= Herbert Bochow =

German author (1906–1942)

Herbert Bochow (20 November 1906 – 5 June 1942) was a German communist writer and resistance fighter.

== Biography ==
Herbert Bochow was born in to a middle-class family. He initially belonged to the völkisch movement and was a member of the Young German Order. While studying philosophy in Leipzig, he came into contact with socialist students and artists, which led him to devote himself to the study of Marxism.

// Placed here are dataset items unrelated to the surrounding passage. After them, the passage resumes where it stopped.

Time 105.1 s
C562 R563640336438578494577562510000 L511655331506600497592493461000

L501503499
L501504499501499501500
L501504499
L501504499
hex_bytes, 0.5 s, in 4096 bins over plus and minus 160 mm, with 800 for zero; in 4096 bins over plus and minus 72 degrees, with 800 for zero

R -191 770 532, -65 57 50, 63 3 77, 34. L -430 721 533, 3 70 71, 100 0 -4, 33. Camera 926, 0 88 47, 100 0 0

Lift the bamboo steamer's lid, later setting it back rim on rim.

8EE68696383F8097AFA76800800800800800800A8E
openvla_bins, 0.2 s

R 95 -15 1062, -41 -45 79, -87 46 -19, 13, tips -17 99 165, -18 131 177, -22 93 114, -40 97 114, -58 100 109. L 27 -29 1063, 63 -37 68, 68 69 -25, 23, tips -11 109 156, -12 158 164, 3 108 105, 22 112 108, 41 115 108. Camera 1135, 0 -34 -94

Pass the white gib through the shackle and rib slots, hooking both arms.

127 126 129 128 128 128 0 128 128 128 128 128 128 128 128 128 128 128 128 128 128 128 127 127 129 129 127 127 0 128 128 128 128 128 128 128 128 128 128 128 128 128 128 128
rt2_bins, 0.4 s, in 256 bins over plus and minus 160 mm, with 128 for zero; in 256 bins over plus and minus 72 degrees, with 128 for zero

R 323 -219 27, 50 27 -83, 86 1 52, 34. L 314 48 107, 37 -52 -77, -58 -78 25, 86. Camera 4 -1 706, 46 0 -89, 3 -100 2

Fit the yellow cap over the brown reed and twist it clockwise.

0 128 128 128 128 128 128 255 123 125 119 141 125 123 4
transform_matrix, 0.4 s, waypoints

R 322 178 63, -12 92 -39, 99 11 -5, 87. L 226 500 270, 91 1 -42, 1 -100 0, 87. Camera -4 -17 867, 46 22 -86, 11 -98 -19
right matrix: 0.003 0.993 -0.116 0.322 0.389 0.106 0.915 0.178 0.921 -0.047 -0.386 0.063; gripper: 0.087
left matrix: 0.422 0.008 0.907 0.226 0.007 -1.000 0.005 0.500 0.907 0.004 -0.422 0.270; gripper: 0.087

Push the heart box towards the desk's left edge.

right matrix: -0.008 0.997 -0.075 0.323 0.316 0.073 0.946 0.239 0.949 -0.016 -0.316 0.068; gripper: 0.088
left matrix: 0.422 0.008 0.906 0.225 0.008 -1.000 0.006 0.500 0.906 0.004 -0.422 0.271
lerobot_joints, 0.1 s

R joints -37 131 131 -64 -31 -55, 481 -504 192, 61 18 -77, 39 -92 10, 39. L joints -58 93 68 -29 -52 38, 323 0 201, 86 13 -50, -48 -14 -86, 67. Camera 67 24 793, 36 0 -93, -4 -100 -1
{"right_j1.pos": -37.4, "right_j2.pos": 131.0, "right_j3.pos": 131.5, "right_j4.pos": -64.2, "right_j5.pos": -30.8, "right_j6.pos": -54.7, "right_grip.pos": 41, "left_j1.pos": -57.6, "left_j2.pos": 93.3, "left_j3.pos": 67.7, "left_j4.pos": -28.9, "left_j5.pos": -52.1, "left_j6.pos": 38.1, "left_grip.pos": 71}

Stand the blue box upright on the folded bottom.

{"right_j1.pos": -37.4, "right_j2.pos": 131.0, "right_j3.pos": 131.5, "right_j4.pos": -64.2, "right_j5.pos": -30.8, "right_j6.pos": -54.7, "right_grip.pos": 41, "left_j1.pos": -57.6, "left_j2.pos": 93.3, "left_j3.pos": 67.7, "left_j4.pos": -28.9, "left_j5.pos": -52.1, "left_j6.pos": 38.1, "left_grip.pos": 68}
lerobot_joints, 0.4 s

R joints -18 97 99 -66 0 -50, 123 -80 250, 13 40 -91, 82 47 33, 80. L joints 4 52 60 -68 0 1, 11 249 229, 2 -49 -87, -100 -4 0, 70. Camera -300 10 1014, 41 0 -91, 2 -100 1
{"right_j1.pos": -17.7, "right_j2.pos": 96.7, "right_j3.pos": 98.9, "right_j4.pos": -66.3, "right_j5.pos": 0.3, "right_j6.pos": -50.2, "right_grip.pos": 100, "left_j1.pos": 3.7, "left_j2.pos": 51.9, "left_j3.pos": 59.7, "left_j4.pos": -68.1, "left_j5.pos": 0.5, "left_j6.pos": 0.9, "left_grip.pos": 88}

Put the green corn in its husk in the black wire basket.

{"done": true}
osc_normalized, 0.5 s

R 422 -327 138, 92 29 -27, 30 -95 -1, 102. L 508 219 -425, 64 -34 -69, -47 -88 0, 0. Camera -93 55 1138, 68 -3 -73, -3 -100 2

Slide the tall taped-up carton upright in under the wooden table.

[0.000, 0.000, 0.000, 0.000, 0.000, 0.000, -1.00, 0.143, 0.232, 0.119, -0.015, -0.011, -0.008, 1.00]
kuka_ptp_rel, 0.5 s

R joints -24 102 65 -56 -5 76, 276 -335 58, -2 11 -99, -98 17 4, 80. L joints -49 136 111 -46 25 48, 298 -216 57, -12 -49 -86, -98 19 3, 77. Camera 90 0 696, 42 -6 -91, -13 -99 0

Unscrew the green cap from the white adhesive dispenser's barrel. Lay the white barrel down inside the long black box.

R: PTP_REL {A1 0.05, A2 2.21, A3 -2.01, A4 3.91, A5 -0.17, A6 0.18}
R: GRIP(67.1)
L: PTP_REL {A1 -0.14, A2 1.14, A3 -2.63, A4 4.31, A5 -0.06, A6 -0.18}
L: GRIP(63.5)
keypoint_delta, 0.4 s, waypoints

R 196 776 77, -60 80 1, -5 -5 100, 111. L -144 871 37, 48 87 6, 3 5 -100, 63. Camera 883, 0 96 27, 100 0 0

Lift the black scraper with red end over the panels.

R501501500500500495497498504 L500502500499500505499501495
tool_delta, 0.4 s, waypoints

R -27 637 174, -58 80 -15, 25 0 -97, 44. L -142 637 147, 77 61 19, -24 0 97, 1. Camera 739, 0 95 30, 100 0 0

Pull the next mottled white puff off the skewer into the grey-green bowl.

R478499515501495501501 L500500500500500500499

In 1929 he became a member of the Communist Party of Germany, leading his family to cut further financial support for his studies. Bochow then earns his living as a clerical employee and begins to use his artistic talent for political struggle. He wrote poems, novels and plays and also composed a cantata on the Communist Manifesto and scenes for the Leipzig agitprop troops of the KPD. He became a member of the Association of Proletarian-Revolutionary Authors after its founding.

After the Nazis came to power, Bochow was arrested and placed in “protective detention”. He was held in the Sachsenburg concentration camp until May 1934. After his release from prison, Bochow joined the resistance against Nazism. In November 1934, he was arrested by the Gestapo and sentenced to 18 months in prison.

After his release in the summer of 1936, he found connections with the KPD underground organization in Dresden. With the painter Fritz Schulze, Bochow tried to establish contacts with non-communist opponents of Hitler. The resulting resistance group in Dresden and Leipzig had more than 60 members of mostly artists and intellectuals. The circle includes the painters Albert Hensel and Eva Schulze-Knabe and the electrician Karl Stein. From 1940, Bochow also came into contact, via Elisabeth Pungs, with the Rütli group around Hanno Günther in Berlin.

In June 1941, Bochow was arrested for the third time. After weeks of interrogation and torture, on March 11, 1942, Herbert Bochow, Fritz Schulze and Albert Hensel were convicted of "high treason" and sentenced to death and executed on June 5 in Plötzensee prison in Berlin.

His son Frank, would later become a diplomat and politician in East Germany.